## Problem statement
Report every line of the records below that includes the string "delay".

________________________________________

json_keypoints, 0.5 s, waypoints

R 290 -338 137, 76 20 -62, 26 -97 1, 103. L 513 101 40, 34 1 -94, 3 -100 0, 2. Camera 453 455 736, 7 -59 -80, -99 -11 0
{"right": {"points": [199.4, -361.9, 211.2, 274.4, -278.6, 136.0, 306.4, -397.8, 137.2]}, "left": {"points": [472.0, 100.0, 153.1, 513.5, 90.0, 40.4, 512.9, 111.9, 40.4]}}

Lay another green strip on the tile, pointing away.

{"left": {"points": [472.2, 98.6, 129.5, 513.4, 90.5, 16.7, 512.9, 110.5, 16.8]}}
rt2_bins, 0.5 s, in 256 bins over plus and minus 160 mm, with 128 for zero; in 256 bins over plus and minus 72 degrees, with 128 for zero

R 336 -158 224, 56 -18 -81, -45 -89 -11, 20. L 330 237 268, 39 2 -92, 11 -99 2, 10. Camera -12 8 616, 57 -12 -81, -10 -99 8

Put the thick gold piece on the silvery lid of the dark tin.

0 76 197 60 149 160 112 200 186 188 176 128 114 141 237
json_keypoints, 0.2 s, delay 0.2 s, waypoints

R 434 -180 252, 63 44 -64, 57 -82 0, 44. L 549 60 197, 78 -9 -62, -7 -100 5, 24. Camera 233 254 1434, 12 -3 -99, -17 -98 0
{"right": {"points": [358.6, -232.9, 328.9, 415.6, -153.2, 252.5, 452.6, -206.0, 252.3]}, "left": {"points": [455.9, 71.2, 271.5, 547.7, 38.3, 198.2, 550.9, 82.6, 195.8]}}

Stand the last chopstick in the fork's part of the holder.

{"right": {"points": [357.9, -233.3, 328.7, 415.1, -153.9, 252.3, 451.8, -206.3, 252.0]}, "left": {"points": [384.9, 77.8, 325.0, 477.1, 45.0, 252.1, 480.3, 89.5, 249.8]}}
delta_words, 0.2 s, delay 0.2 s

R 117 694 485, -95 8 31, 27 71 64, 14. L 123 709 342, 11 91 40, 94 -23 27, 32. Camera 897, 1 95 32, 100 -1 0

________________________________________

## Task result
json_keypoints, 0.2 s, delay 0.2 s, waypoints
delta_words, 0.2 s, delay 0.2 s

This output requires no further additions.